Vers le vingtième jour, la plantule est devenue totalement plante ; elle a ses feuilles larges & absolument développées AA (Fig. 10). On remarque en B un bourgeon qui contient en petit tout le reste de la plante qui doit se développer dans la suite. Les lobes CC, desséchés & épuisés, adhèrent encore à la tige, mais ne sont plus à la plante d’aucune utilité. La tige est verte, solide & fistuleuse intérieurement ; car les utricules de la moelle commencent à se dessécher, & à laisser ainsi un vide à leur place. Depuis ce moment-là, la plante végète hors de terre, & son enfance terminée, elle commence son adolescence.

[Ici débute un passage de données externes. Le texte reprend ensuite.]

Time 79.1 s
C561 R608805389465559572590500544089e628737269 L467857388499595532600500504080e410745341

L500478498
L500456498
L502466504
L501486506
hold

Ce tableau de la germination, que l’on peut suivre en général dans toutes les graines, & qui est partout le même, nous offre une suite de développemens singuliers, mais qui ne font que confirmer ce que nous avons dit au mot Germe, que tout n’étoit que développement dans la nature, & que nous n’avions pas de nouvelle création. En effet, quelle différence y a-t-il entre la graine que l’on va mettre en terre, & la plante qui en est sortie ? Aucune essentielle : ce qui est en petit, en extrait, en miniature dans la graine, est plus en grand, plus développé dans la plante. Racine, tige, feuilles, fleurs & fruits, tout y étoit, tout n’attendoit que l’addition de nouveaux sucs pour s’étendre & occuper une plus grande place. Ce sont les mailles du réseau qui se sont écartées les unes des autres, & qui ne peuvent se rejoindre, parce que les nouvelles molécules qui se sont déposées entre leurs parois, les tiennent nécessairement écartées. (Voyez Accroissement, Fécondation, Germe, Végétation). M. M.